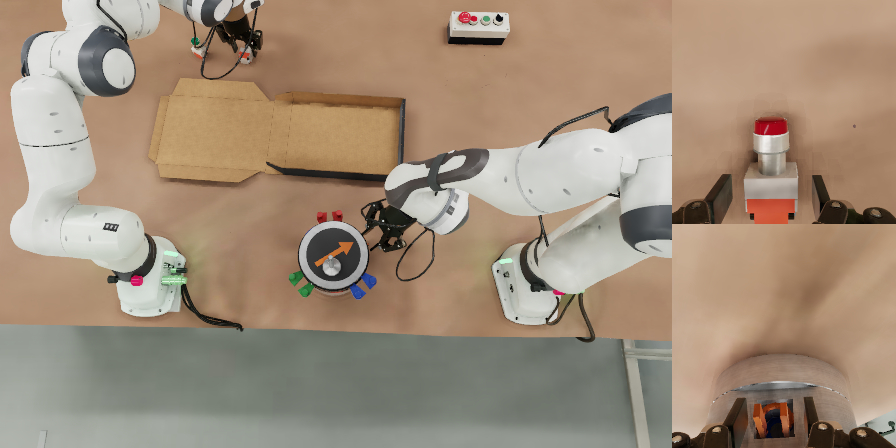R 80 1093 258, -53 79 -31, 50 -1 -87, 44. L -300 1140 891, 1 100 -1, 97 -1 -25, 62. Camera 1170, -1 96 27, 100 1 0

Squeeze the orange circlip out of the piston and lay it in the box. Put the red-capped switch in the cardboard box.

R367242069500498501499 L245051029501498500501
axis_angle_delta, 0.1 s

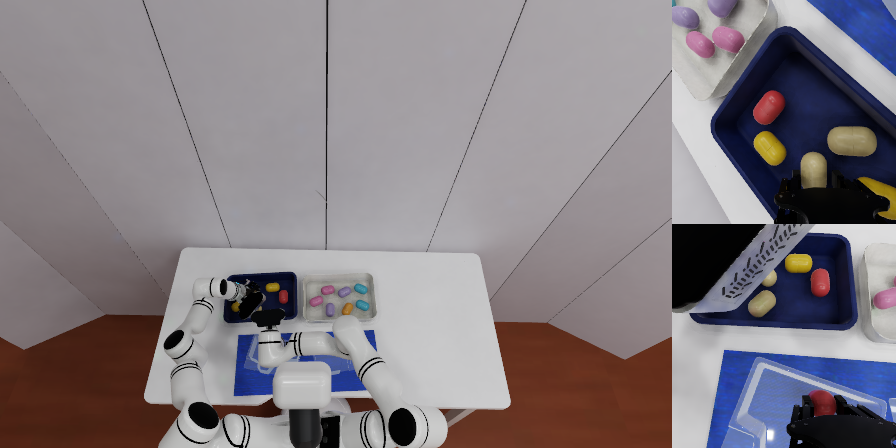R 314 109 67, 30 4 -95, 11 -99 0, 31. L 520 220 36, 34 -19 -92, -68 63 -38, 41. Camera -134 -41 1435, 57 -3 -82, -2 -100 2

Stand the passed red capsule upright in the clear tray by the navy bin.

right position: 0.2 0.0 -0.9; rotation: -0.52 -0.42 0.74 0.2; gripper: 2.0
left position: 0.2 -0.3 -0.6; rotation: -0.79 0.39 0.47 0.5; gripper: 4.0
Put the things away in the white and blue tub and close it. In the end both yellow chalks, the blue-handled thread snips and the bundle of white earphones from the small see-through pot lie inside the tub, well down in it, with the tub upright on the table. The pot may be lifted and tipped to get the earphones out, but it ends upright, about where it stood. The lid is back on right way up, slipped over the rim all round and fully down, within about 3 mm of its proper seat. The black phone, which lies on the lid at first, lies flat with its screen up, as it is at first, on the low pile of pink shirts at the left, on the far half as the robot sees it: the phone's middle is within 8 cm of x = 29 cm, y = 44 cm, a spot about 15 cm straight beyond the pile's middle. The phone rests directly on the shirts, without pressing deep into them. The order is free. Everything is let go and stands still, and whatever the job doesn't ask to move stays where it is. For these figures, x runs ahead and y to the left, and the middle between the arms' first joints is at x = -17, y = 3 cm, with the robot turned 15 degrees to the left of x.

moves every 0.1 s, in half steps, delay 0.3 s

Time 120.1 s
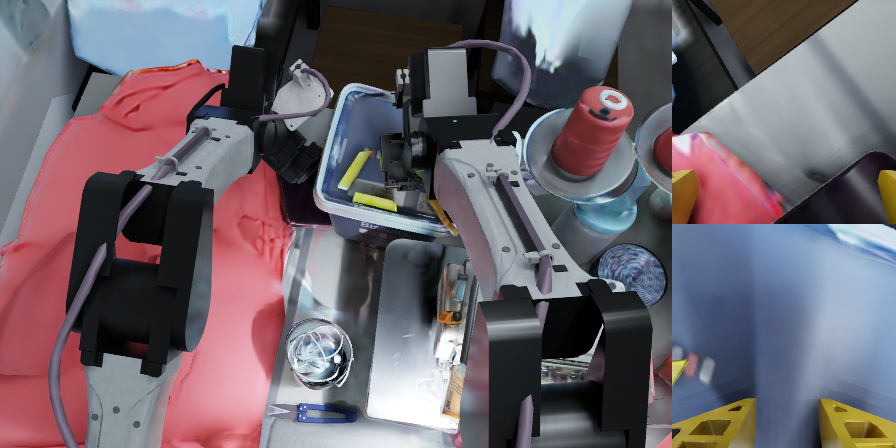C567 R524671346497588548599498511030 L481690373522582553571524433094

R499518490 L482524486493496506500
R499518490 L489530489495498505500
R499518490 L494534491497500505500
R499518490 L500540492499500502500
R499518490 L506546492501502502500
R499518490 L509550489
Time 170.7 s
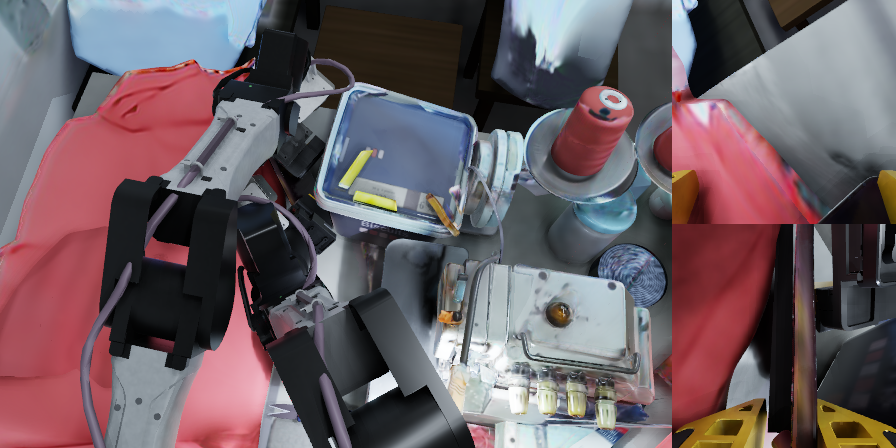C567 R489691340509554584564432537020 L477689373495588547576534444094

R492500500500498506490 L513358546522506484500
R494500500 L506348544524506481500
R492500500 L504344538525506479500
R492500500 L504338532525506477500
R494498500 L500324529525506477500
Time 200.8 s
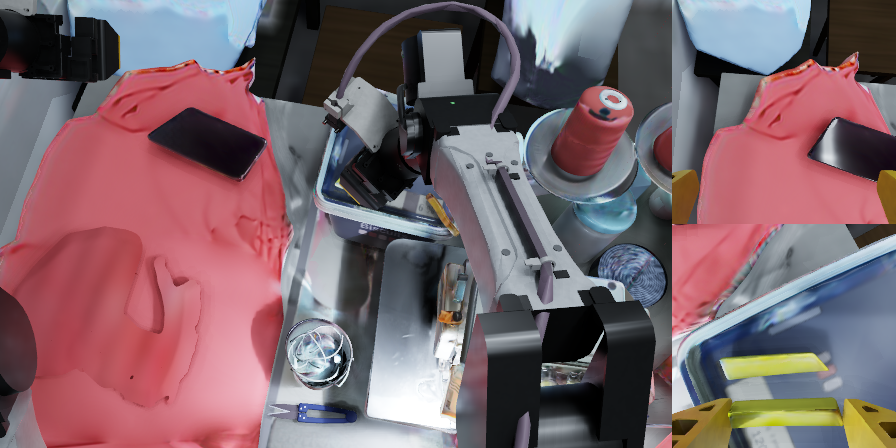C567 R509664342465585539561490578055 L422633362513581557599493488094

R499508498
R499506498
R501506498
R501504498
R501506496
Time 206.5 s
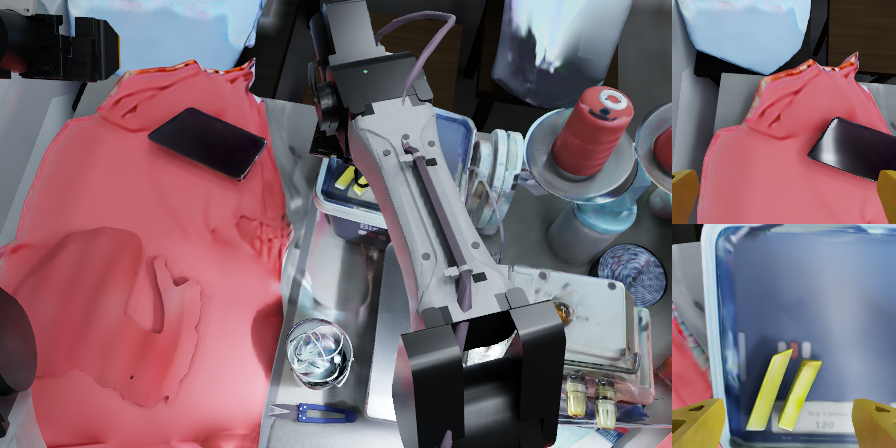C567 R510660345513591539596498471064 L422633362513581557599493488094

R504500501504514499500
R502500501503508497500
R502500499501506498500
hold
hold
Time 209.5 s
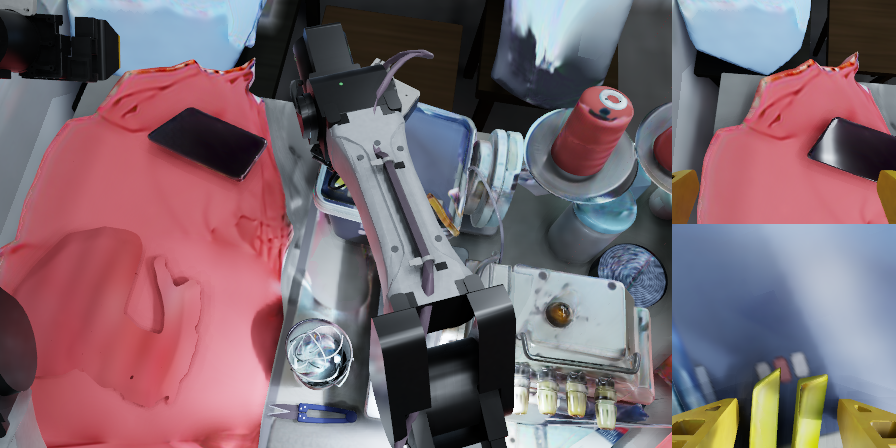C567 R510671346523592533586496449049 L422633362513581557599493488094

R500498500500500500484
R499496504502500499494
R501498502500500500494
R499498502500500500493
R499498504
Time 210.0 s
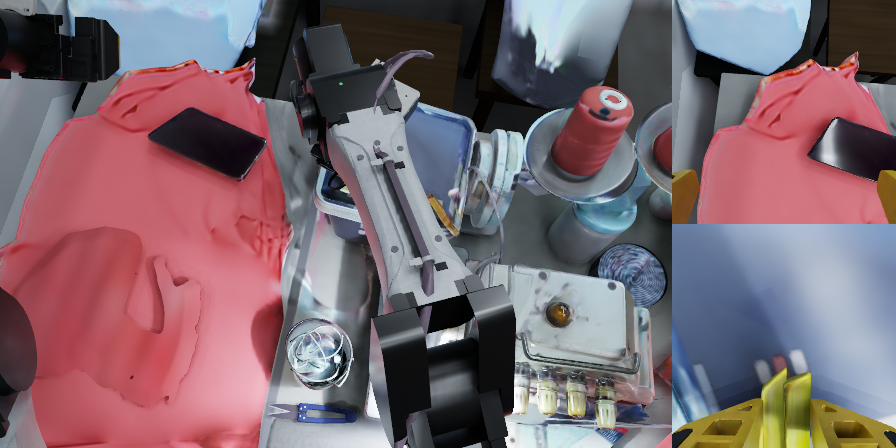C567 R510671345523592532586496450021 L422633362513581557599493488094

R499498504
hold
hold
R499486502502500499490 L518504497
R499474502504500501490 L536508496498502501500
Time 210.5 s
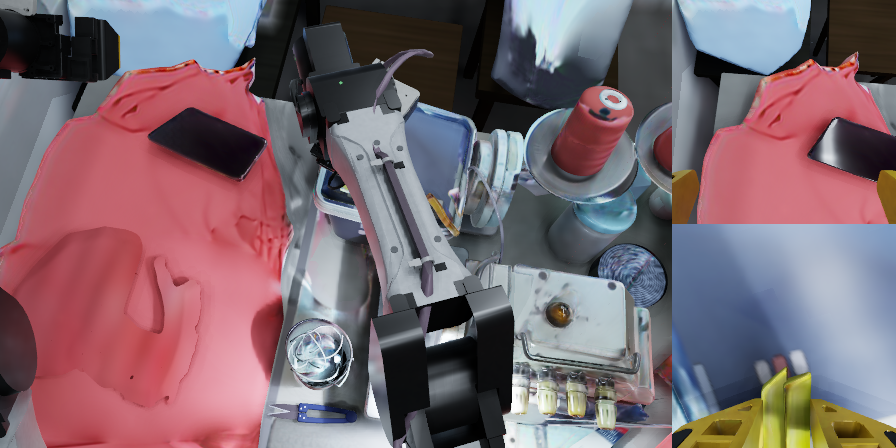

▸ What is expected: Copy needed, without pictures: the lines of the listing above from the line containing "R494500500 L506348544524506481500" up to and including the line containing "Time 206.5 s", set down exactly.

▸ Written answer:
R494500500 L506348544524506481500
R492500500 L504344538525506479500
R492500500 L504338532525506477500
R494498500 L500324529525506477500
Time 200.8 s
C567 R509664342465585539561490578055 L422633362513581557599493488094

R499508498
R499506498
R501506498
R501504498
R501506496
Time 206.5 s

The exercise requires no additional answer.